FCC opens drone rulemaking push as U.S. tightens supply chain controls and tests market access limits
The Federal Communications Commission has opened a public comment period on sweeping drone policy changes. The move pairs a push to speed U.S. unmanned aircraft development with a tougher national security screen for foreign-made systems and components.
The April 1 public notice from the FCC’s Wireless Telecommunications Bureau and Office of Engineering and Technology asks industry, operators and other stakeholders to weigh in on a broad set of reforms tied to the administration’s domestic drone agenda. The agency is seeking input on how to reduce friction in equipment certification, simplify siting approvals, expand spectrum access for testing and commercial use, streamline experimental licenses for beyond-visual-line-of-sight links and detect-and-avoid systems, and create additional drone innovation zones with public and private partners. Comments are due May 1. Reply comments are due May 18. The proceeding is rooted in two June 2025 executive orders that directed federal agencies to prioritize spectrum access, accelerate certification and favor domestically manufactured unmanned aircraft in federal procurement to the maximum extent allowed by law.
Spectrum policy sits at the center of the review. Most commercial drones in the United States currently depend on unlicensed industrial, scientific and medical bands, including 900 MHz, 2.4 GHz, 5.2 GHz and 5.8 GHz, for command and control. The FCC is now asking whether those bands can still support scaled operations as drone traffic rises and interference risk grows. On the licensed side, the agency again points to the 5030-5091 MHz aeronautical mobile band as a candidate for more dependable command-and-control links after adopting Part 88 service rules in 2024. A temporary mechanism already allows access to 5040-5060 MHz through FAA coordination and FCC registration while a longer-term band plan is still being developed. The FCC is also asking whether to remove aeronautical mobile restrictions across several flexible-use terrestrial bands, including 1.4 GHz, 2.3 GHz, 3.7 GHz and CBRS, and whether to revisit an earlier finding that the 960-1164 MHz band is unavailable for UAS use. Other options are also in play. AURA Networks has petitioned for 450 MHz spectrum for long-range links. The 24 GHz band is under consideration for radar and detect-and-avoid systems. Millimeter-wave bands are being examined for short-range payload and non-critical communications. The notice also ties drone policy to the broader advanced air mobility strategy released in December 2025, underscoring that regulators see unmanned aircraft communications as part of future aviation infrastructure rather than a narrow niche issue.

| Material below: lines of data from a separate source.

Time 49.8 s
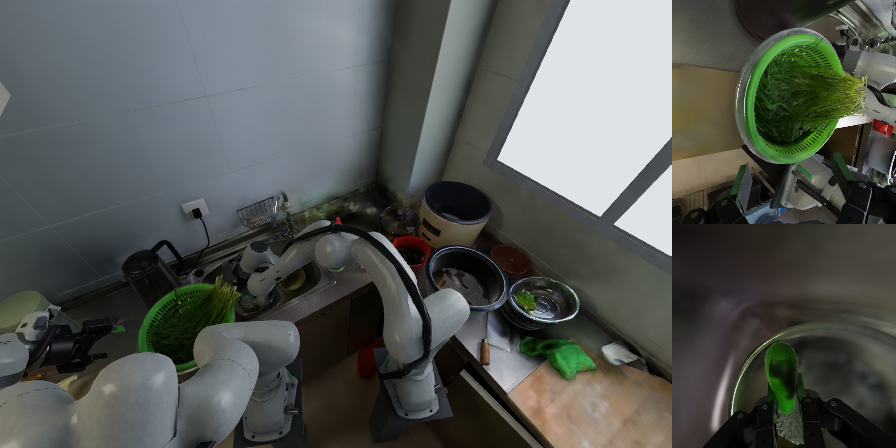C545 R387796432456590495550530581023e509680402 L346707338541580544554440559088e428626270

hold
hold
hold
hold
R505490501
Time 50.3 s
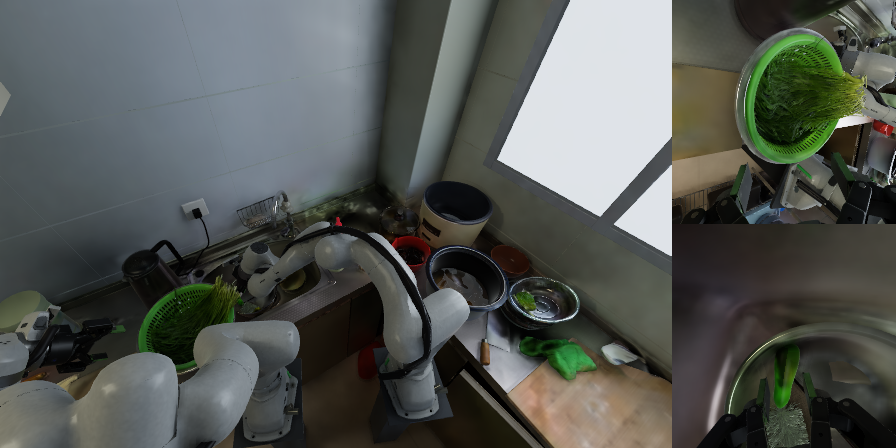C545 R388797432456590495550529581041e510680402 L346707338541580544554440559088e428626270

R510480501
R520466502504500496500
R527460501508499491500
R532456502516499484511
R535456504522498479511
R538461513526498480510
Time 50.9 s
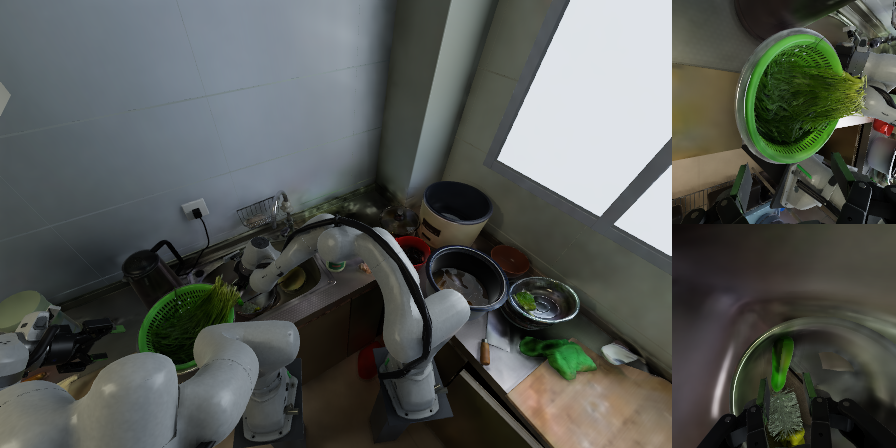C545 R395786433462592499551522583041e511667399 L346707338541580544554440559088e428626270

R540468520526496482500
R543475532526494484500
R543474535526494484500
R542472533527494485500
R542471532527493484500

The consultation comes as the FCC’s Covered List framework begins to reshape the market. In December 2025, after a national security determination by an interagency body, the commission added all drones and critical drone components produced in a foreign country to its Covered List, which identifies equipment and services deemed to pose unacceptable risks to U.S. national security. That action blocked new FCC equipment authorizations for the importation, marketing or sale of foreign-produced drones and key components such as motors, batteries, flight controllers, ground control stations and navigation systems. Existing authorized products can still be used, but new approvals face a much narrower path. In January 2026, the U.S. Department of Defense created two temporary carve-outs lasting until Jan. 1, 2027: systems on the Defense Contract Management Agency’s Blue UAS Cleared List and products that qualify as domestic end products under the Buy American Standard. At the same time, the FCC set up a conditional approval process that lets manufacturers seek a case-by-case national security determination by submitting corporate structure information, supply chain documentation and a U.S. manufacturing or onshoring plan. On March 18, the FCC announced the first four conditional approvals, all valid through Dec. 31, 2026: SiFly Aviation’s Q12, a California-built electric VTOL aimed at public safety and industrial inspection; Mobilicom’s SkyHopper Series, M Band and Tactical Data Link communications products and security software; ScoutDI’s Scout 137 indoor inspection drone for confined industrial spaces where GPS is unavailable; and Verge Aero’s X1 drone light show platform made in the United States. The first group sends a clear signal. The approvals went to specialized enterprise, public safety and industrial platforms rather than mass-market consumer aircraft. All were non-Chinese manufacturers. None compete at the same commercial scale as the largest mainstream drone brands.
The implication is broader than the four systems cleared so far. U.S. drone policy is now being shaped by two forces at once: pressure to expand domestic capability quickly and pressure to harden the supply chain against national security risk. For manufacturers, that raises the bar not only on performance but also on documentation, sourcing and domestic production plans. For operators and procurement officials, Jan. 1, 2027 is emerging as the most important date on the regulatory calendar because current exemptions expire then unless they are extended, replaced or made permanent. The FCC’s current comment process will therefore influence more than licensing details and band assignments. It will help determine which companies can sell into the U.S. drone market, which technologies gain room to scale, and how quickly the country can build a more secure domestic unmanned aircraft ecosystem.